Corbyn's not Wilson- he's Thatcher

Forget minority governments, and forget opposition. An Attlee 1945 style revolution is there if we want it and if we fight for it. The times are a changing

Whenever an odd political scenario occurs, many people often refer back to the history books for guidance. Often too, there is attempts to make, sometimes lazy analogies to the past that seem to resemble the present.

The current snap election and subsequent hung parliament is being compared to the 1974 election that resulted in Harold Wilson’s return to power. Many predict a similar rise for Jeremy Corbyn.

However, the truth is, though the late 70s was a beginning of a revolution, it wasn’t Wilson’s, it was Thatcher’s.

Wilson and Heath battled for power for over decade, in the dying years of the post war social democratic consensus. Corbyn has unlike Wilson, not come from the mainstream but from out of nowhere.

Back to the 70s, when Heath was defeated and Wilson eventually gained a majority, Labour tried to sustain a crumbling government. Yet inflation was out of control and crucially IMF imposed cuts lead to strikes and parliament threw out Callaghan’s government with a motion of no confidence.

Waiting in the wings was a radical. A little known member of parliament who didn’t pander to any “consensus”, who had beliefs, an ideology and a vision. Originally the party feared their rise as they regarded them as “too extreme”. Yet the rest of the political classes were lacking ideas and taking such lukewarm stances at what was clearly a turning point.

Thatcher’s rise went complete against the political conventional wisdom of the time. She not only returned her party to office but crucially, to power. Office and power are used exchangeablely but they are not the same thing.
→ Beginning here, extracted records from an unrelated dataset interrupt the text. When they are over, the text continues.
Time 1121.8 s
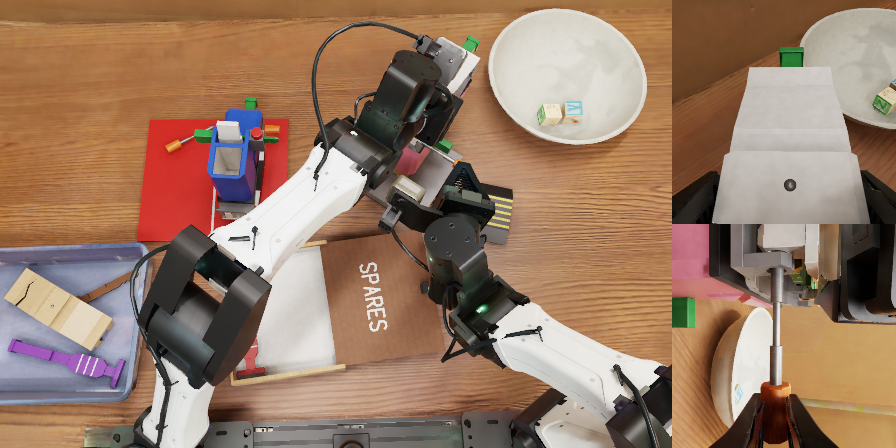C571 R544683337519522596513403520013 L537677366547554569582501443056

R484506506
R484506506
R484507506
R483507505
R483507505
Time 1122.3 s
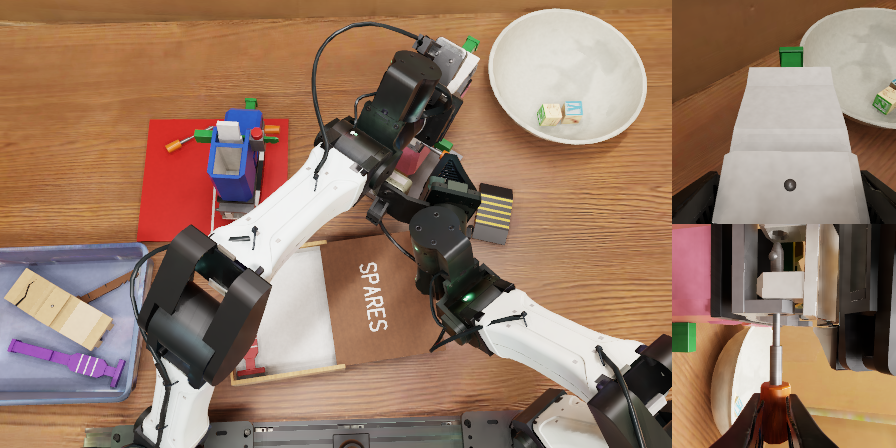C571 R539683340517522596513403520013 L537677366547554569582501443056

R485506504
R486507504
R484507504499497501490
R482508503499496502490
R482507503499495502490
Battling over who manages the accepted political consensus is one thing, but to actually make your own is another.

Thatcher in 1979, as Attlee did in 1945 did, re-wrote the rules of politics. If you are brave enough to put your own politics forward,  you can change everything. After Thatcher’s rise the Labour party fell apart. It quite literally split itself into two with the SDP defection and after this helped Thatcher smash Foot, Labour spent the next two decades falling over itself to give up ground to Thatcher in order to gain power. Her once extreme ideas became common sense in just a few years.
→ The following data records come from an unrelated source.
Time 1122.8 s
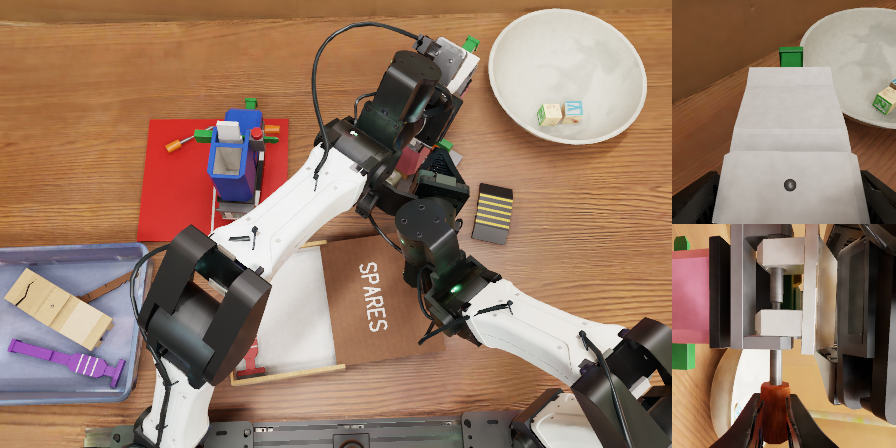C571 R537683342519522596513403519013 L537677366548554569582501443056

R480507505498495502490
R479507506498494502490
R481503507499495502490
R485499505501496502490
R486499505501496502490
Labour leader Neil Kinnock adopted Thatcher’s right to buy and refused to join the miners on the picket lines, because Thatcher had blew Labour away and they had no response. Eventually Labour were returned to office in 1997, but much like the Heath governments they weren’t in power. They had to accept the majority of Thatcher’s ideas, expanding not reducing privatisation, abandoning common ownership and selling its soul to the likes of Rupert Murdoch to get into office so it could operate within the consensus set. New Labour was able to ensure increases in public expenditure and policies like the minimum wage which can’t be dismissed. But they did not win the hearts and minds of the people, they did not change the terms of debate.
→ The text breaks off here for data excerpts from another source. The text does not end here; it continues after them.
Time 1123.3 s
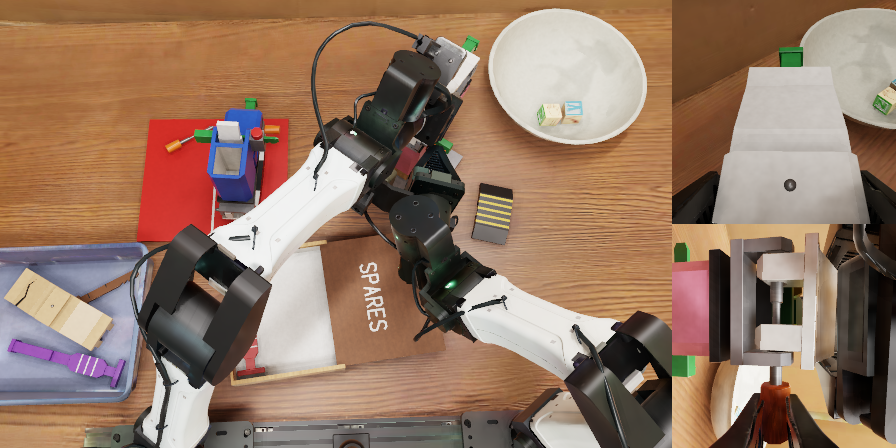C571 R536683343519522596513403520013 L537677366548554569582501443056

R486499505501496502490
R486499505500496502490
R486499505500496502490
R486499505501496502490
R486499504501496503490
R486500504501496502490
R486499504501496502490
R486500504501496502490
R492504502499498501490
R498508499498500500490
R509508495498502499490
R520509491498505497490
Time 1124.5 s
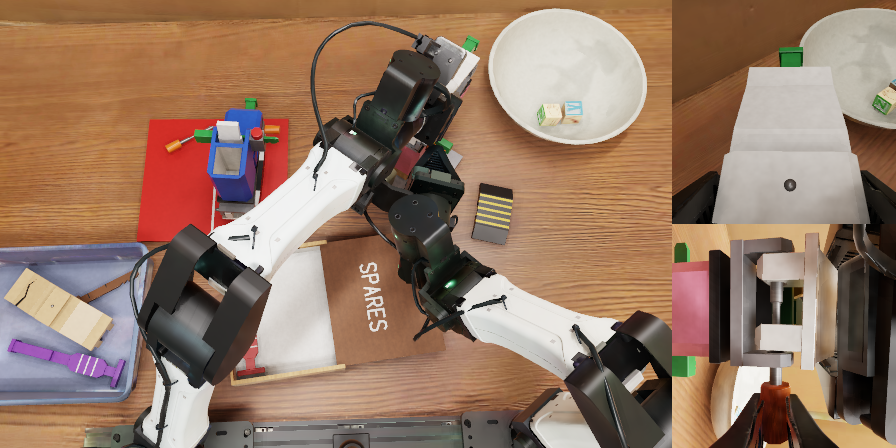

In defense of the New Labour project, it’s not difficult to see why they went down the road they did and Labour shouldn’t be scared to be both proud and critical about period. It did however have its day and was itself rejected.

When the Conservatives returned to power they capitalised on a crash of Thatcher-Blair deregulation’s making and attacked the only thing we’d been able to to win back, public expenditure.

Now after 7 years of this the consensus is crumbling and this time it’s crumbling across the whole world.

But our country’s mainstream Blairite style social democratic party didn’t suffer the fate of those on the continent. It was rescued by another unelectable racial, who said what he believed in and not what the spin doctors wrote for him.

Thatcher shifted what the intellectualls call the “Overton window” and clearly Jeremy Corbyn has just done that. Thatcher said herself she was out to change the soul if the British people, not just get the votes. Very sadly she did, but we can now win them back and change them not into Thatcher’s vision of a rate race but our vision of new just and free society.

Labour is now on the rise and the Thatcherite consensus is there for the taking. Already the Tories are taking of diluting their policies and adopting Labour’s in fear of Corbyn. UKIP barley held even a few parliamentary offices but they had immense power as there existence forced Cameron’s referendum. They changed the direction of the British politics.

Now is Labour’s chance to do the same. Forget minority governments, and forget opposition. An Attlee 1945 style revolution is there if we want it and if we fight for it. The times are a changing.